New retrocausality experiment ?

[Nicky665]

It seems that this was published last year on IJQF

http://www.ijqf.org/wps/wp-content/uploads/2015/12/TooLate.pdf

"In the EPR experiment, each measurement
addresses the question
“What spin value
has this particle
along this orientation?

We propose
a new setting where the question is reversed: “What is the orientation along which
this particle has this spin value?” It turns out that the orientation is similarly subject
to nonlocal effects. To enable the reversal, each particle's interaction with a beam-
splitter at t1 leaves its spin orientation superposed. Then at t2, the experimenter selects
an “up” or “down” spin value for this yet-undefined orientation. Only after the two
particles undergo this procedure, the two measurements are completed, each particle
having its spin value along a definite orientation. By Bell's theorem, it is now the
“choice” of orientation that must be nonlocally transmitted between the particles
upon completing the measurement. This choice, however, has preceded the
experimenter’s selection. This seems to lend support for the time-symmetric
interpretations of QM, where retrocausality plays a significant role "

 

[Strilanc]

I think they're just describing a system where the choice of orientation is determined by other quantum stuff.
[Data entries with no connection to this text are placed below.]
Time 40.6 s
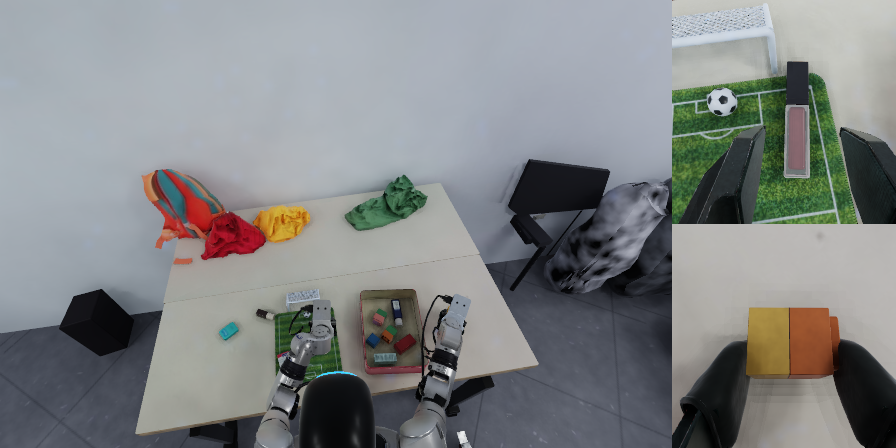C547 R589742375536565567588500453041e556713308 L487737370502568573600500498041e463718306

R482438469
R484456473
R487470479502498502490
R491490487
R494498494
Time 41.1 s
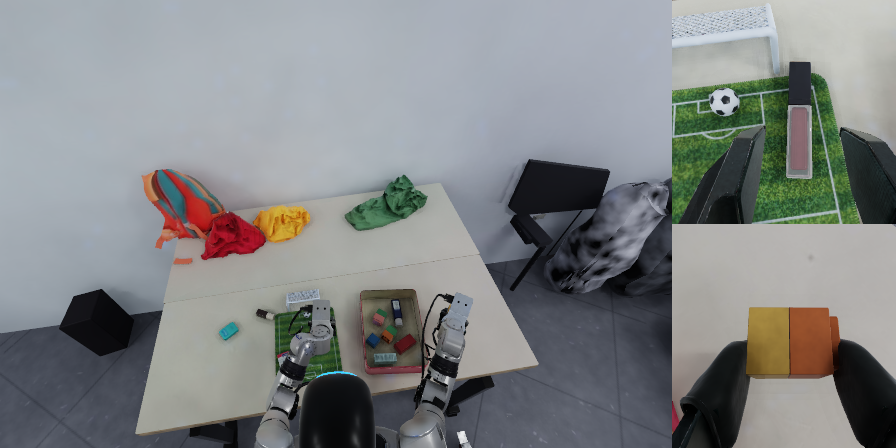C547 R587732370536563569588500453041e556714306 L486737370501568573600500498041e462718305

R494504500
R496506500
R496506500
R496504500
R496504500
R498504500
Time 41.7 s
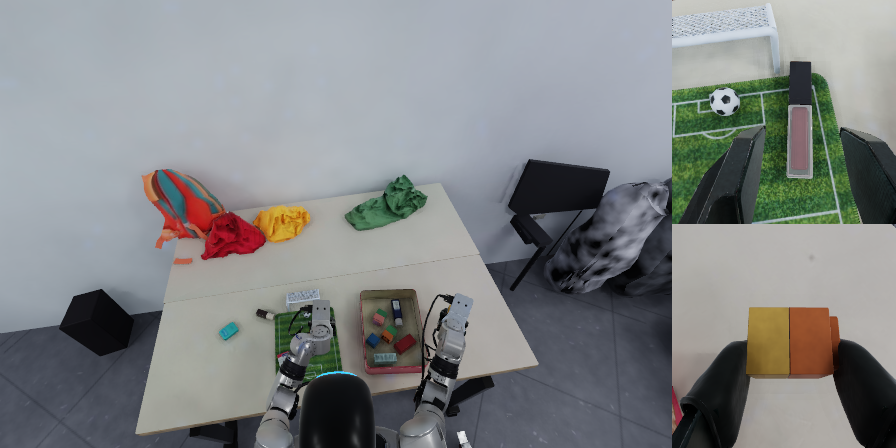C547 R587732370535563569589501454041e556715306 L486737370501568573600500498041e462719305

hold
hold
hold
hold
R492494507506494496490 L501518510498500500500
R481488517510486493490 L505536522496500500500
I can make a quantum logic circuit in Quirk that does the same thing. Since Quirk doesn't do anything retrocausal, I don't see how this experiment favors retrocausality except in the sense of the authors liking those kinds of interpretations more:

The circuit works like this:

- The top two wires are entangled into an EPR pair.
- The next two wires are the "first qubit choosers". We have three orientations to choose between, so we place them into a uniform superposition $\frac{1}{\sqrt 3} |00\rangle + \frac{1}{\sqrt 3} |01\rangle + \frac{1}{\sqrt 3} |10\rangle$.
- The last two wires are the "second qubit choosers". Same state as the previous state.
- Use the choosers to conditionally rotate the top qubits.
- Measure the top qubits.

You now have measurement results but because you haven't measured the choosers yet you don't know the orientations the measurement results correspond to. Whether the measurements agree or not does give you some information, though. And because the orientations are in superposition there will now be some entanglement present between the chooser qubits (for basically the same reason that performing a parity measurement can entangle two initially separated qubits into an EPR pair).

I don't see anything particularly interesting about this circuit, to be honest.